Performer:
The Doobie Brothers
Songwriter:
Patrick Simmons
Original Release: Minute By Minute
Year: 1978
Definitive Version: Farewell Tour, 1983. I joined Steamer Lane Breakdown and Slat Key
Soquel Rag on my iTunes. I love how they roll into each other, and to me,
they’re inseparable. For the purposes of this here list, however, they’re
separate songs.
Like a lot of people, I had
been something of a fan of The Doobie Brothers in the mid-Seventies. I bought
Stampede, Takin’ It to the Streets and Best of the Doobies and listened to them
all fairly regularly. However, we parted company at Livin’ on the Fault Line,
which had nothing to which I could connect.
After that, they descended
into middle-of-the-road pablum. But when I head that the Doobies were going to
break up and embark on a farewell tour in 1982, I had to go. Mike decided to
tag along. The concert was scheduled for August, about a week before I was
about to head off to college, and it would be the first concert I attended
without adult supervision.
The concert was held at
Blossom Music Center, which was Cleveland’s outdoor amphitheater in Cuyahoga
Falls. Mike and I could afford only the $10 general-admission tickets, so we
had to get there early to get a decent spot on the lawn. Mike drove his mom’s
Dart, and I think we arrived at least an hour before the show started.

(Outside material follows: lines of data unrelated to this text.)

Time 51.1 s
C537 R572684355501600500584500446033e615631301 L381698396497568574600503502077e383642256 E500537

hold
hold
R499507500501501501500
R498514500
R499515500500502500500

We got a good spot, midway
up the hill and just left of center stage, but we ended up in the middle of the
makeout section of the lawn, apparently. We had couples all around us in
various positions of gropage, which was a little tough for this 18-year-old who
was there with his friend and not his hot, new girlfriend.

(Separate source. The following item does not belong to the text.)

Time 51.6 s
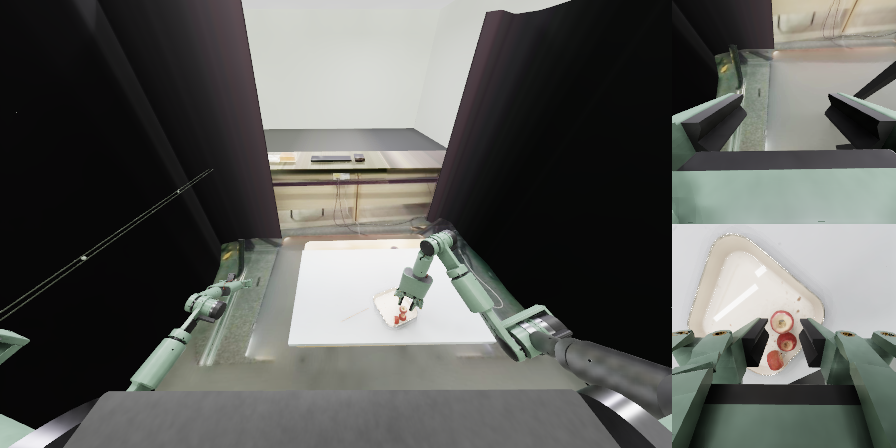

Actually, it wouldn’t have
made any difference, because Beth, who didn’t like the Doobies, wouldn’t have let
me go at it as hot and heavy as a few of these folks. She certainly wouldn’t have
let me put my hand down her pants, like this one very hot blonde was letting
her boyfriend do almost right in front of us. Man, what a lucky guy.
Aside from the visual
stimulation, it was an excellent concert, by far the best I’d seen up to that
point and still possibly in my top 10. The Doobies played as though it really
was their final hurrah. (It wasn’t, of course, although, they never rekindled
the magic from the Seventies.)
They played for
three-and-a-half hours and did everything off Best of the Doobies I & II. They
played a rollicking version of Steamer Lane Breakdown, which I had come to know
from the bumpers to NFL games on CBS, that featured a wild pedal steel guitar by
John McFee. The ONLY thing they didn’t play, as it turned out, was my favorite
Doobies song, which is still to come.
After the final notes of
China Grove, Mike and I got involved in what we later called the World’s
Largest Traffic Jam. Memory being what it is, the details might be off, but my
recollection is that it took us nearly two hours just to get out of the Blossom
parking lot. It was a ceaseless line of unmoving red taillights. Further
experiences at outdoor amphitheaters where the parking crews head home after
everyone gets into the lot, led me to conclude that I might be exaggerating the
time we spent idling on the gravel of Blossom’s parking lot only marginally.
The horrendous exit didn’t
damper the evening though. We had a great time—I really felt free of parental
restraint and on my own for the first time—and after I got to Wabash and saw
that the final Doobies show was going to be aired on cable TV, I had to tape
it. And this time, I wasn’t surrounded by couples in various throes of passion.